Cesar Hebling: diretor da OM30 (Reprodução)
Repórter
Publicado em 23 de julho de 2025 às 13h07.
Última atualização em 23 de julho de 2025 às 13h08.
Com 19 anos no setor público, a OM30 inicia uma nova fase ao lançar uma inteligência artificial que automatiza o preenchimento de prontuários médicos no SUS por voz. A ferramenta, já integrada ao sistema Saúde Simples – usado em centenas de municípios –, promete reduzir em até 40% o tempo de consulta nas unidades básicas de saúde. Mas o que está em jogo para a empresa vai além da eficiência clínica: trata-se de testar um novo formato de entrega de produto, adaptar o modelo de negócios à era do software e equilibrar inovação com regulação no setor público.
A IA foi desenvolvida dentro do laboratório de inovação da empresa, o 30Labs, criado este ano para acelerar projetos com uso de dados, automação e modelos de linguagem. É também o primeiro produto do grupo que une reconhecimento de voz com análise semântica baseada em Large Language Models, ou grandes modelos de linguagem. “Não é uma IA genérica. Ela foi ajustada internamente, com contexto clínico, para entender o momento em que a consulta começa e preencher os campos certos do prontuário”, explica Cesar Hebling, diretor da empresa.
A OM30 iniciou sua atuação digitalizando arquivos de prefeituras e, ao longo dos anos, passou a desenvolver sistemas próprios de gestão para saúde e educação. Segundo Hebling, a aposta em IA vem sendo feita com "pé no chão" e sem ruptura com a operação já estabelecida em municípios. A empresa não vai cobrar a mais pela nova funcionalidade: ela será incorporada sem custo adicional aos contratos já firmados com as prefeituras.
Esse movimento, porém, impõe um desafio. O modelo de negócios da OM30, baseado em licitações e prestação de serviços sob demanda, não foi desenhado para escalar produtos digitais com atualizações constantes, como se espera de soluções em IA. Hebling admite que o desenho atual pode limitar a capilaridade e afirma que a companhia estuda, para um futuro sem data, uma transição parcial para o modelo software as a service (SaaS), mais comum no setor privado.

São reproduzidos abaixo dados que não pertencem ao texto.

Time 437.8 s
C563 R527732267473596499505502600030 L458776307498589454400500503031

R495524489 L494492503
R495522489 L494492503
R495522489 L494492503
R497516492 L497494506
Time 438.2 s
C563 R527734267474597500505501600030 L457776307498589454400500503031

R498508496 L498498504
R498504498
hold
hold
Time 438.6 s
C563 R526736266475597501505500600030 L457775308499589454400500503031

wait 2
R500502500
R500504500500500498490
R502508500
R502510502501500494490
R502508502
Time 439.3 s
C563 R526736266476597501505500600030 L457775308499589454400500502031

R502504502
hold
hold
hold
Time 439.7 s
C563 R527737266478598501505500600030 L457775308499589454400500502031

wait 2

A aplicação da tecnologia também enfrentou questões de campo. Embora parte dos médicos do SUS já se mostre receptiva ao uso de IA, há perfis mais resistentes à automação. Além disso, o ambiente físico das UBSs – com espaços apertados, equipamentos analógicos e infraestrutura precária – dificultou a idealização de um produto que funcionasse com baixa fricção no dia a dia da consulta.
“O médico precisa atender, examinar, interagir e registrar tudo isso em menos de 15 minutos. Muitos ainda anotam no papel e digitam depois, o que aumenta o risco de erro. O ganho de produtividade real da IA está em reorganizar essa dinâmica”, diz Hebling.
O sistema começa a escutar apenas quando identifica que a consulta foi iniciada formalmente, ignorando diálogos informais iniciais. Durante a conversa clínica, os dados são capturados e organizados em tempo real, com sugestão automática de texto para anamnese e até receita médica. O profissional tem a função de validar ou editar os registros ao final da consulta, mantendo a responsabilidade técnica do atendimento.
A OM30 já projeta uma expansão da inteligência artificial para além do consultório. A ideia é utilizar os dados acumulados para oferecer análises preditivas aos gestores municipais, ajudando na antecipação de surtos, remanejamento de profissionais e planejamento de políticas públicas. “A IA não pode ser só uma interface bonita. Ela precisa produzir decisões melhores”, diz o executivo.
A empresa projeta crescer 50% na área da saúde até o fim de 2025. Com mais de 18 módulos no sistema Saúde Simples e clientes espalhados pelo interior de São Paulo, a OM30 mira novos estados e secretarias municipais. No entanto, a adesão à IA ainda depende de fatores externos como conectividade, capacitação de pessoal e marcos regulatórios. “A legislação ainda está atrasada para esse tipo de inovação, então seguimos baseados nas diretrizes do Ministério da Saúde”, afirma Hebling.